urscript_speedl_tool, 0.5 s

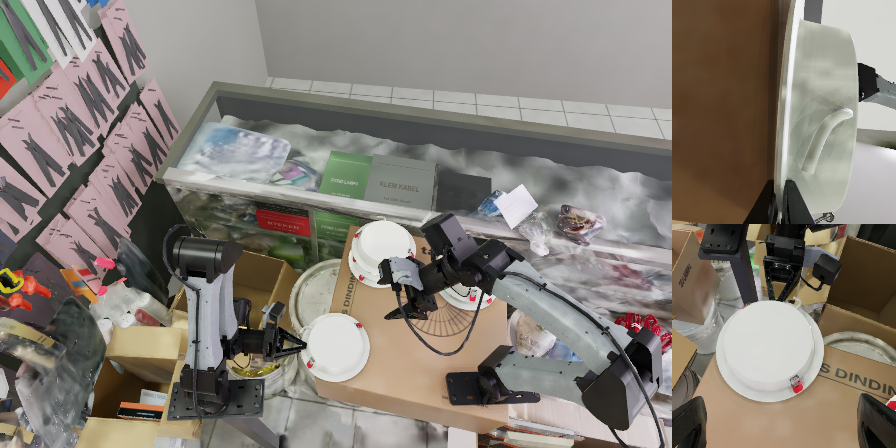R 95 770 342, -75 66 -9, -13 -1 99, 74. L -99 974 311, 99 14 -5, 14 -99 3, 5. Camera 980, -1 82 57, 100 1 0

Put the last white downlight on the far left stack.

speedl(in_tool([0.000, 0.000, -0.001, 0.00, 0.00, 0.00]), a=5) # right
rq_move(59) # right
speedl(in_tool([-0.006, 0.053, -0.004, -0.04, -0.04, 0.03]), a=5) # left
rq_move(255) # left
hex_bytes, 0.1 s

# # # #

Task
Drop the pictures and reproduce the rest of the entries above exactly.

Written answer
urscript_speedl_tool, 0.5 s

R 95 770 342, -75 66 -9, -13 -1 99, 74. L -99 974 311, 99 14 -5, 14 -99 3, 5. Camera 980, -1 82 57, 100 1 0

Put the last white downlight on the far left stack.

speedl(in_tool([0.000, 0.000, -0.001, 0.00, 0.00, 0.00]), a=5) # right
rq_move(59) # right
speedl(in_tool([-0.006, 0.053, -0.004, -0.04, -0.04, 0.03]), a=5) # left
rq_move(255) # left
hex_bytes, 0.1 s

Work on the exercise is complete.